阿風睡意正濃,忽覺天旋地轉,一陣急促而劇烈搖晃,彷彿自己原本在碧波萬頃的湖面上輕泛小舟,怡然自得時,猝然刮來陣陣狂風暴雨,平靜無波的湖面,頓時驚濤駭浪,捲起千堆雪,把阿風搖醒過來。

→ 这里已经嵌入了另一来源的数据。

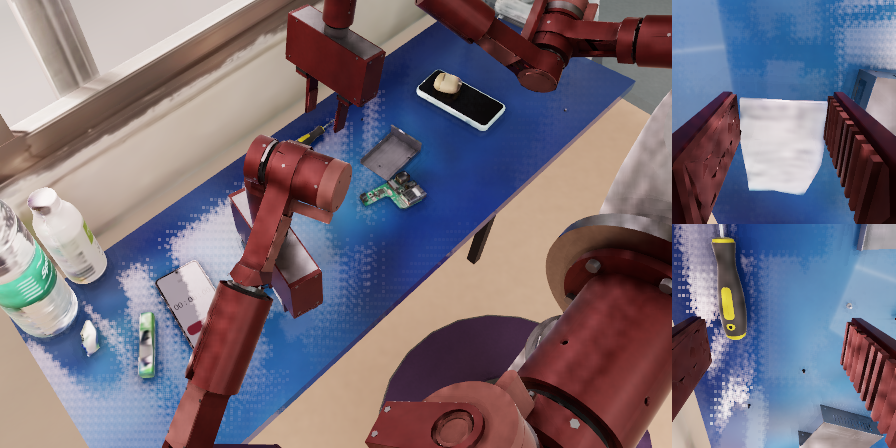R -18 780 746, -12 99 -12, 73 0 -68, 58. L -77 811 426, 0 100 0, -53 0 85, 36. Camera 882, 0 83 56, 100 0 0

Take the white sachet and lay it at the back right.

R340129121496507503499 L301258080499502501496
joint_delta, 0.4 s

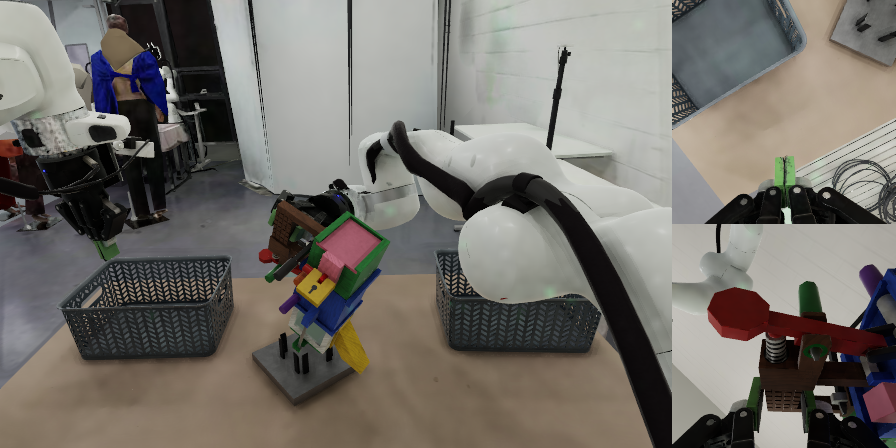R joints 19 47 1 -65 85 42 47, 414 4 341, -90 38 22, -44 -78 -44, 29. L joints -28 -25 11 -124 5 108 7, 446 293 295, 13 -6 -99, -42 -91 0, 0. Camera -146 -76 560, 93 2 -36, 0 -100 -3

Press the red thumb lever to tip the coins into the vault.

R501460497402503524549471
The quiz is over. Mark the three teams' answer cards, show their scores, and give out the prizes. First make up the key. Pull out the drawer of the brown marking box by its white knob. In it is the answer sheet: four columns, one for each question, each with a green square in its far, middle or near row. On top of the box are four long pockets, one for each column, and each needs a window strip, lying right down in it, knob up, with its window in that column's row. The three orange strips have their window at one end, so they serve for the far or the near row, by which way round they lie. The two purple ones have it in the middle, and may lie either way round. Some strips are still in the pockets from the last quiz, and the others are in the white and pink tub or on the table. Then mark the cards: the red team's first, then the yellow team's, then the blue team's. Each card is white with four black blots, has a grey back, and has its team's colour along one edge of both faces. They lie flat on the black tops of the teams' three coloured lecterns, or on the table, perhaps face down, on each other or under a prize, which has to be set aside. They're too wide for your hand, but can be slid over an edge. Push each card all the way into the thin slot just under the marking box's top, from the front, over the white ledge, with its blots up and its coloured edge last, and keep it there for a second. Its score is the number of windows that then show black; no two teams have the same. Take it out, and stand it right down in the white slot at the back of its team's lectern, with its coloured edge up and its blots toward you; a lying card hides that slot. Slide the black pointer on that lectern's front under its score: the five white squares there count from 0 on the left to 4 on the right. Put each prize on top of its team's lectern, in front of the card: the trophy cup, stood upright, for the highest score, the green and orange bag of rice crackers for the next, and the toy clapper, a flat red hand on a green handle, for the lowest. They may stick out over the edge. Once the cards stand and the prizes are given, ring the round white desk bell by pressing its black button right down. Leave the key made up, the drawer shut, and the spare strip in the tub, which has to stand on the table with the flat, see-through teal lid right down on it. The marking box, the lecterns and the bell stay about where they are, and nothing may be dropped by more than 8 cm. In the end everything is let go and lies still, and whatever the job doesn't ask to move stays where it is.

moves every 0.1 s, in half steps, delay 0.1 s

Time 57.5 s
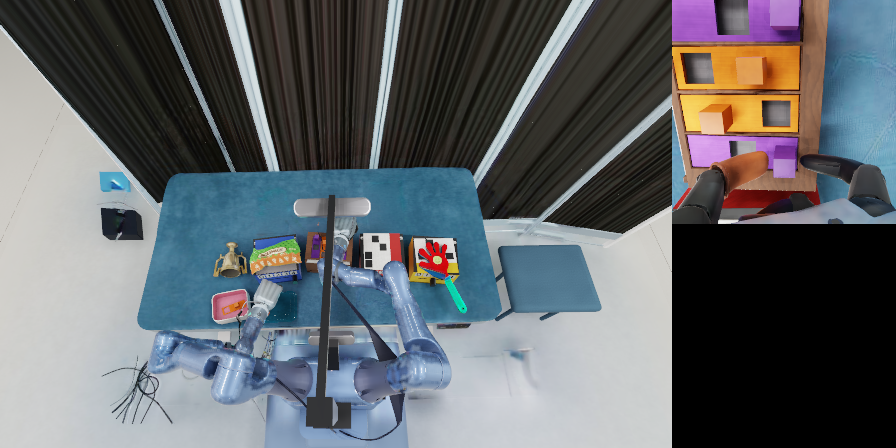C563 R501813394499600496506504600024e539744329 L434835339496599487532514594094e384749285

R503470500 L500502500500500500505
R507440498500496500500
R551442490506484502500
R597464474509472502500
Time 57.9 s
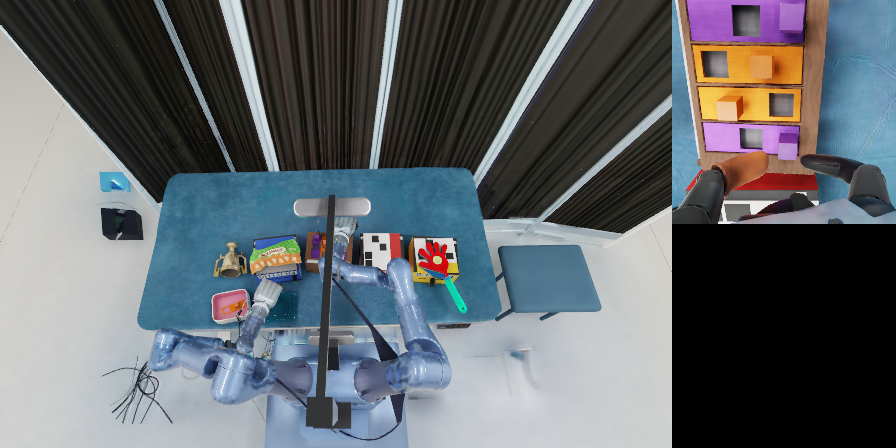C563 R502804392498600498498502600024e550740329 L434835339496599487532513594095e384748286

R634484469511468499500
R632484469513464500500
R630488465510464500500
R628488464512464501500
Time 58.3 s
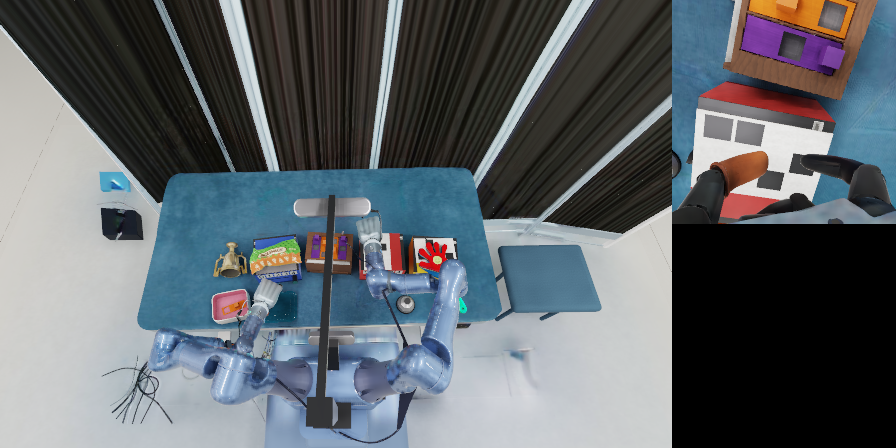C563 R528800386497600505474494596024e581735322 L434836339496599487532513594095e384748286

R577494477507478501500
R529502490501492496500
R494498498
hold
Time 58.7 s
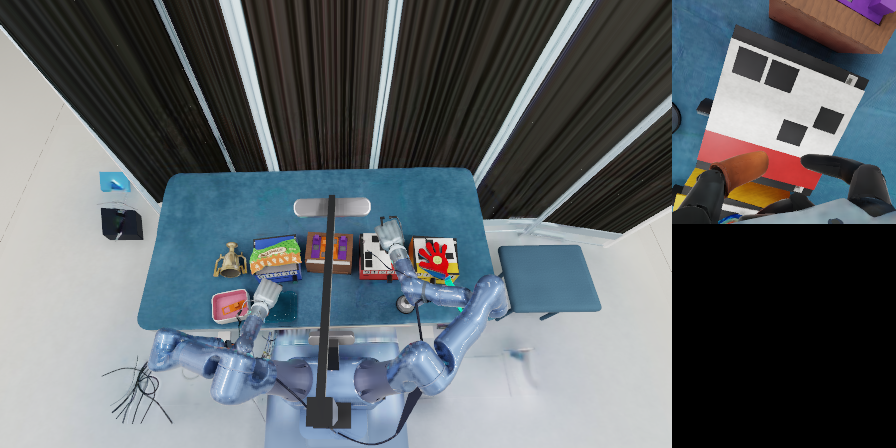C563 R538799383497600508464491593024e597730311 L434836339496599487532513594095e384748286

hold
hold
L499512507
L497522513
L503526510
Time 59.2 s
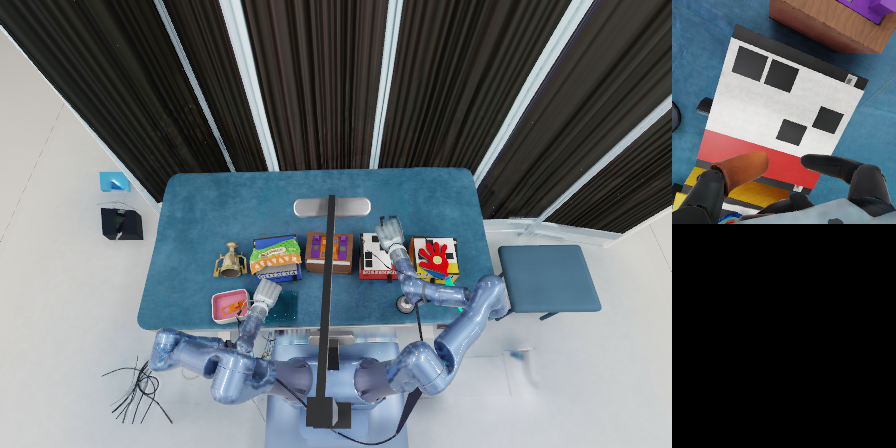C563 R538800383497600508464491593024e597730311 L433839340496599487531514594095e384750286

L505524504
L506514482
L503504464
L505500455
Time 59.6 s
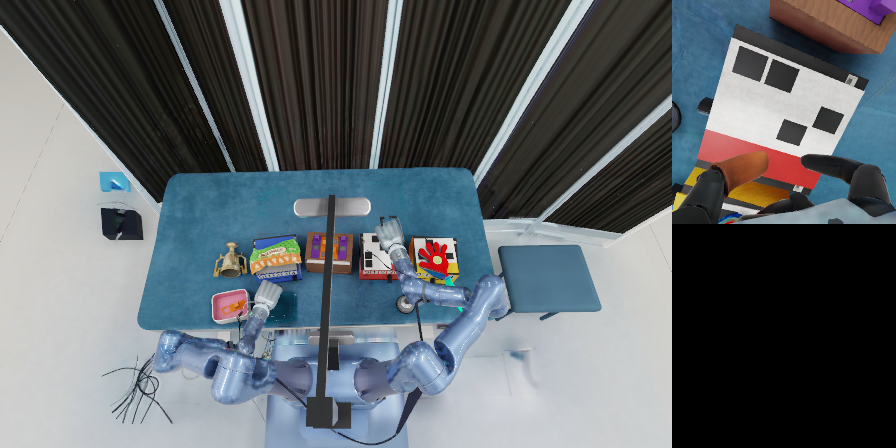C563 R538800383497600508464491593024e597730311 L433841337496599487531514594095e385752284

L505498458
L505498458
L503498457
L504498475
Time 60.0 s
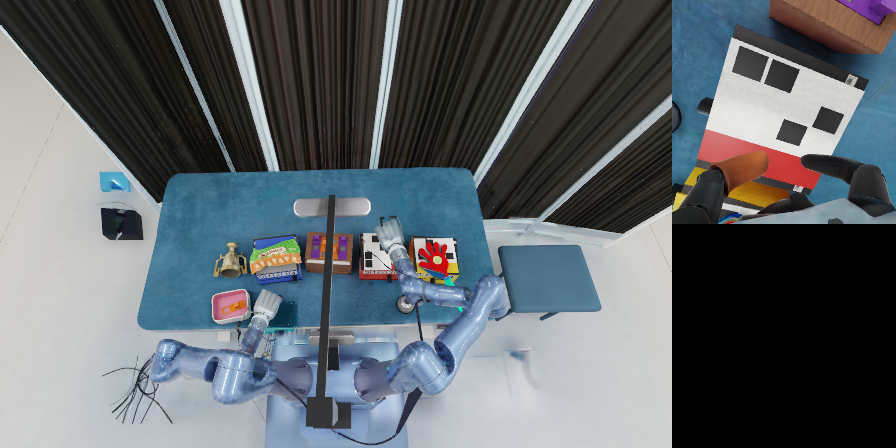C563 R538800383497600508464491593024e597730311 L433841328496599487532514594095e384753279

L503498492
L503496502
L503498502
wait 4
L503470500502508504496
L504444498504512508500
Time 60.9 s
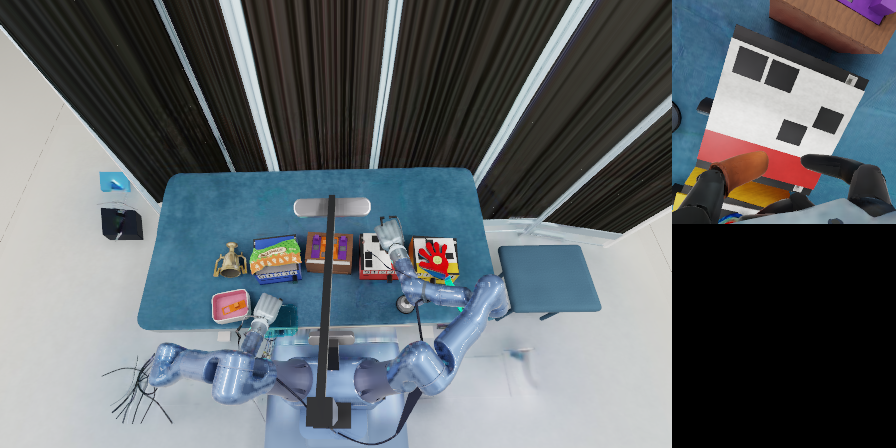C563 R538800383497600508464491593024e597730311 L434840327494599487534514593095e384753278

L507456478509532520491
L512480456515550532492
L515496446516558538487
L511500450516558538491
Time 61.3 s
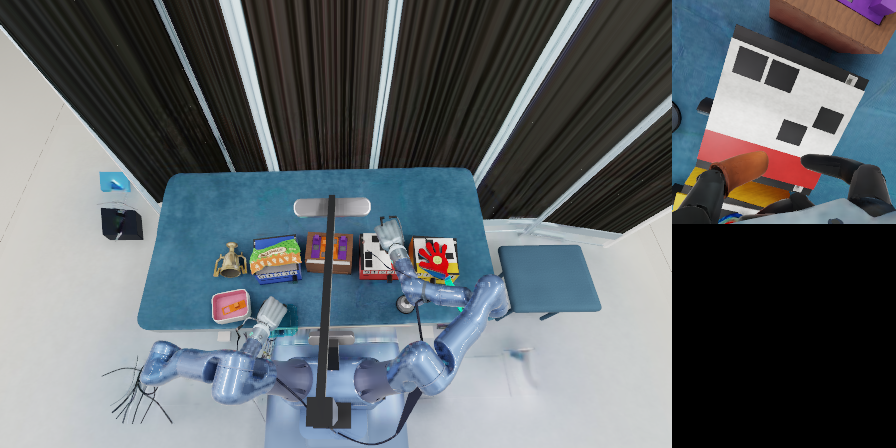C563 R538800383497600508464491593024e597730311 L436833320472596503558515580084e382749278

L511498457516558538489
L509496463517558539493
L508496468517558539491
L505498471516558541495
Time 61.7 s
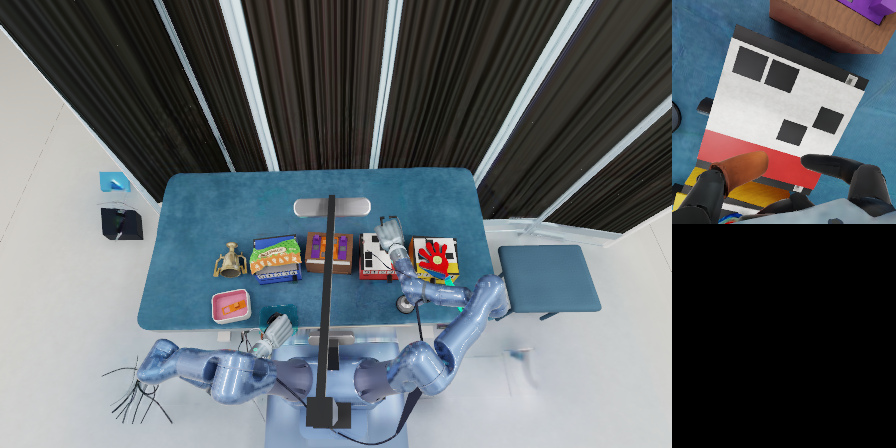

「哦?」阿風一陣哆嗦,強自睜開朦朧雙眼,爺爺熟悉而模糊的身影頓時映入眼簾。阿風心下有些許納悶,爺爺剛剛不是到後山採藥去了,怎麼立刻又回返?打了個大哈欠,伸一起大懶腰,順口問道:「爺爺,您不是說要去後山採藥,太陽下山時分才會回來嗎?」


「爺爺原本是預計要去山上採藥,不過路程剛走到一半,才回想起一件非常重要的事情,非親自交待你去辦不可。我說阿風啊,你現在已經不是小孩子了,願不願意幫爺爺分擔一點兒事情?」


爺爺說完,從胸前衣內摸出一封信函,順手交付阿風,並慎重地囑咐:「這封信十分重要,爺爺要麻煩你親自跑一趟,親手交給住在大理城內的林伯伯,你辦得到嗎?」


阿風接過信,內心又有些許詫異,爺爺平日不是老把自己當成小孩子看待,還不許他離家太遠,怎麼今日要他千里迢迢送信去大理城?不過又一想,或許這次是爺爺要考驗他,看他是不是有大人樣,辦事勞不勞靠。既然是爺爺親自開口,又破例能到外面的鮮奇世界遛遛,阿風高興都來不及,哪有其他心思存疑,反而擔心爺爺臨時又變卦,收回成命,立刻充滿精神地大聲回道:「爺爺,您既然要將重任委付阿風,阿風即使赴湯蹈火,必達成使命,不負爺爺重託。」


「好,好,你現在馬上收拾好細軟,順便將這顆枕頭及錦囊帶上,或許路上用得著,立刻出發,記得要將信函親手交給林伯伯喔!」


「什麼!現在就要走喔。好吧,我馬上收拾行囊。」


阿風擔心爺爺突然反悔,又改口不讓他去,趕緊打開包袱,東西拿了就塞,也不管齊不齊全,才兩三下就清潔溜溜,急步奔出房門。爺爺似無珍重道別之意,匆忙將他送出家門口,只淡淡地說了一句:「路上小心!」就將柴門掩上。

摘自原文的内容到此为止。